O Passos dizia que vinha aí o diabo. Uma das hipóteses era que ele entrasse pelo Ártico, via Canadá, trazido no trenó da DBRS, a tal agência de rating que dá à dívida pública portuguesa a notação de  “investimento”, permitindo assim que o BCE a vá comprando.

Hoje mesmo, soubemos que não veio e que, até Abril, não vai entrar pelo Norte. A DBRS, manteve a notação da dívida portuguesa no nível de “estável”, como era esperado, o que só pode ser positivo para o país, pelo menos no curto-prazo.

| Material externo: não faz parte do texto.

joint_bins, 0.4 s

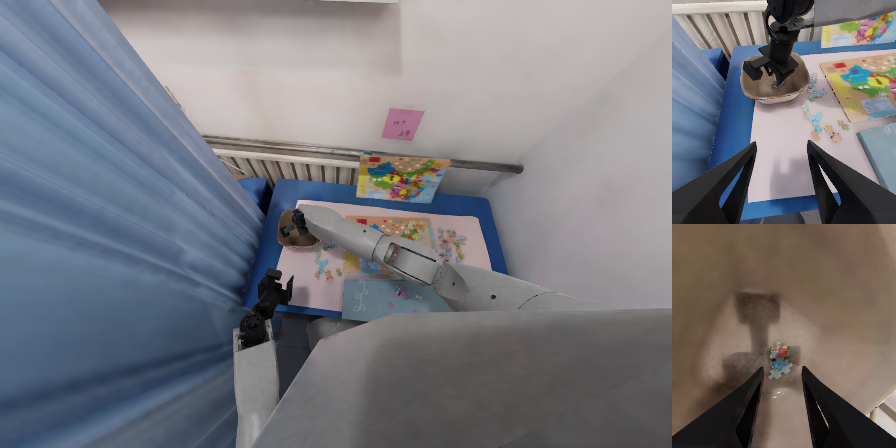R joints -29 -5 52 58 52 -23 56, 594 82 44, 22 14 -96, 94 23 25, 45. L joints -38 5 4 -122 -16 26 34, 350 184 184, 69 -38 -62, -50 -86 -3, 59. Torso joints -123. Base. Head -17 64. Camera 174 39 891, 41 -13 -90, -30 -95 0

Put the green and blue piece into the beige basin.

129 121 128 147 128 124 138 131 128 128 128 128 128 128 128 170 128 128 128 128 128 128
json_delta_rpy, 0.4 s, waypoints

Chamado a comentar o evento na SICN, o Gomes Ferreira, lá foi dizendo que é uma boa notícia, um pouco a contragosto, digo eu.
Mas o mais inédito foi a sua crítica à agência de rating. Que não dá “ponto sem nó”, que nada é “de borla”, que é “pró-cíclica”, que não faz boas avaliações, etc.

Ou seja, a DBRS seria boa se tivesse cortado o rating da República. Como não o fez, é porque é parcial, e porque falseia a realidade e age dessa forma porque tem ganhos económicos com isso.

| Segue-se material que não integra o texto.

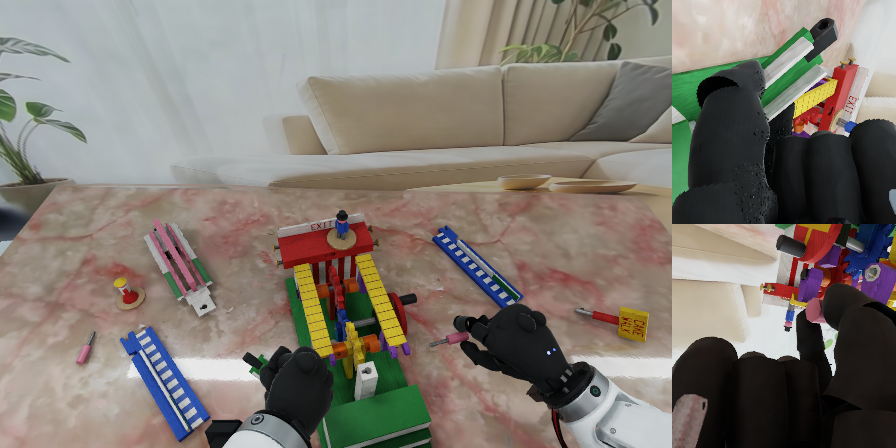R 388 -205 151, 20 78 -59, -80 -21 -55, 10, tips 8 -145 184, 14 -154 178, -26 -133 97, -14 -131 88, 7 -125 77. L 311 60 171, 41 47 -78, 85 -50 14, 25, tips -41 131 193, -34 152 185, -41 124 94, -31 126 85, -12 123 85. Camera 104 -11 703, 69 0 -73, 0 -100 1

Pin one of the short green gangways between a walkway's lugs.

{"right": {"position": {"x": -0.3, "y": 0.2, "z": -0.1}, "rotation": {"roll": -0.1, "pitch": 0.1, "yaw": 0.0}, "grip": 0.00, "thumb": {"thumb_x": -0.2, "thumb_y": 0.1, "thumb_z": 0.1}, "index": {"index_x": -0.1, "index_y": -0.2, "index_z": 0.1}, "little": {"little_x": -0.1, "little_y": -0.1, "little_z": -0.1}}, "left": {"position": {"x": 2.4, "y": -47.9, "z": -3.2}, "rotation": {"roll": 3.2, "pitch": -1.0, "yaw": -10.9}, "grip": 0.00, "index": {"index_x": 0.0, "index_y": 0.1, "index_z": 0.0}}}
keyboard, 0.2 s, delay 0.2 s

O GF parece um marciano. Então não é dessa forma que todas as ditas agências agem?! Acha o GF que as notas das agências tem alguma coisa a ver com os “fundamentais” das empresas e dos países? Se acha eu só lhe posso chamar tolo e manipulador. Antes da crise de 2008 o Lehman Brotters tinha uma nota de +AAA dado por todas as agências de rating e foi o que se viu: faliu e estava mais que falido há muito tempo.

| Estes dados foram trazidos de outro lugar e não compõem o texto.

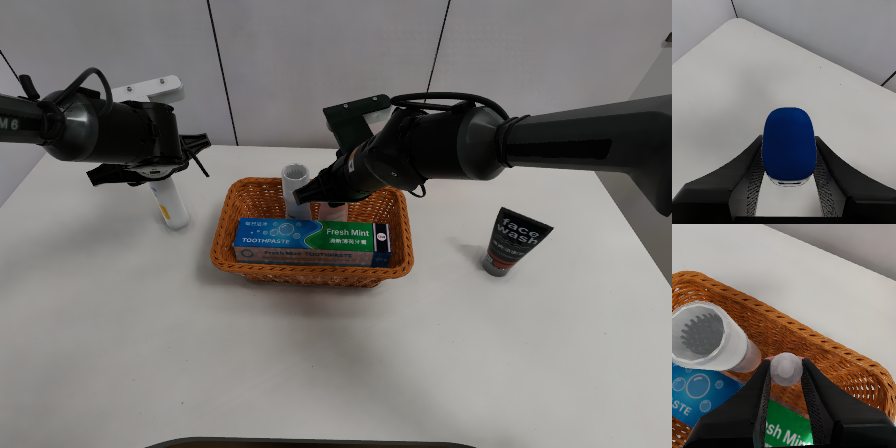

Portanto, não querendo sublinhar a vitória do país, logo do Governo de Costa, GF optou por descredibilizar a DBRS e a nota que dá à dívida portuguesa.

Só me resta dar um conselho: Ó GF muda de táctica. Já ninguém te leva a sério. Se tiveres dificuldade telefona ao Jorge Jesus para te dar a táctica discursiva que deves usar e quais os reforços a comprar em Janeiro para seres mais credível.

E se não confias no JJ telefona ao Diabo. Ele, apesar de não aparecer, costuma atender as chamadas a tipos como tu, com vocação para a aldrabice, que me parece ser uma qualidade que te vai muito bem com o tom de pele.